Quantification of Active –NH2 Groups on Au Nanostructures by Cu2+-Labeling Assay
500 µL of 0.4 nM Au-S-PEG-NH2 was washed 3 times with chelexed water and re-suspended in 500 µL chelexed water. Then, 500 µL of 1 mM DOTA-NHS in 0.1 M PB buffer (pH = 7.4) was added. The reaction mixture was incubated at room temperature for 1 h, followed by washing five times with chelexed water. After the final round of centrifugation, 1 mL of 0.1 M NaOAc buffer (pH = 5.5) was added to re-suspend the pellet, followed by the addition of 10 µL CuCl2 aqueous solution (50 mM). After incubation at 37 °C for 1 h, 500 µL of 1 mM EDTA aqueous solution was added to chelate the unbound Cu2+ ions for 15 min. The mixture was washed five times with chelexed water to remove the EDTA-Cu2+, resulting in Au-PEG-DOTA-Cu2+. For Cu2+ analysis, 5 µL of the sample solution was dissolved in 0.5 mL of concentrated aqua regia and further diluted to 30 mL using 1% HNO3 aqueous solution prior to ICP-MS measurement. The number of active –NH2 groups per Au nanoparticle could be estimated from the ratio of Cu2+ ions to Au nanoparticles from ICP-MS analysis. Each data point represents an average of three replicas.

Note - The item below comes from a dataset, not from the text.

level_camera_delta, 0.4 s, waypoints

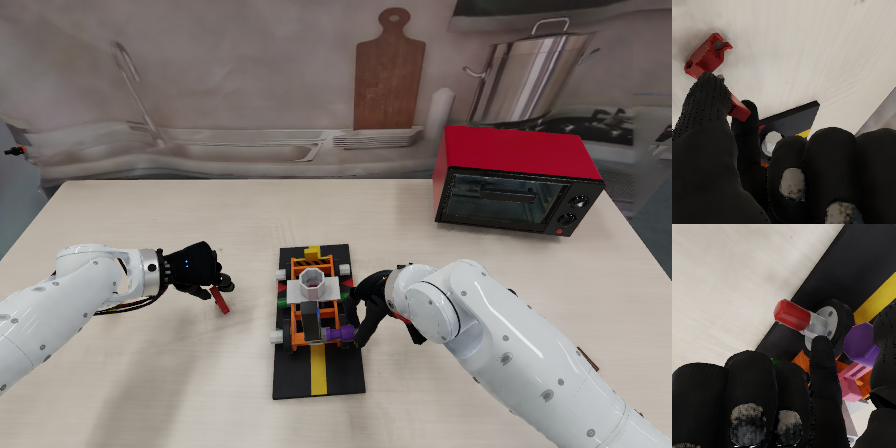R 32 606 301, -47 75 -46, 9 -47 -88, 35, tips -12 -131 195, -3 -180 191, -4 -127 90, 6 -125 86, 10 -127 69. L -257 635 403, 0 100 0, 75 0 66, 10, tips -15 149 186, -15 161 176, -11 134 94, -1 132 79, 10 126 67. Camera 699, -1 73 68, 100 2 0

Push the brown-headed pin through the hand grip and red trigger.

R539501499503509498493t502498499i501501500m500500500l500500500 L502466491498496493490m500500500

TEM images of the Au nanostructures were obtained with a Technai G2 Spirit microscope operated at 120 kV (FEI). Fluorescence spectra were recorded using a Cary Eclipse fluorescence spectrophotometer (Varian). UV-vis spectra were taken with a Cary 50 UV-vis spectrophotometer (Varian). The hydrodynamic diameter of the Au nanostructures was measured in deionized water (pH ≈ 6.7) using dynamic light scattering (Malvern, NanoZS) which was equipped with a zeta-potential analyzer. The concentrations of Au, Ag and Cu elements were determined using ICP-MS (Perkin Elmer, Elan DRC II). The concentration of Au element was then converted to the concentration of Au nanostructures once the particle size and morphology had been determined by TEM.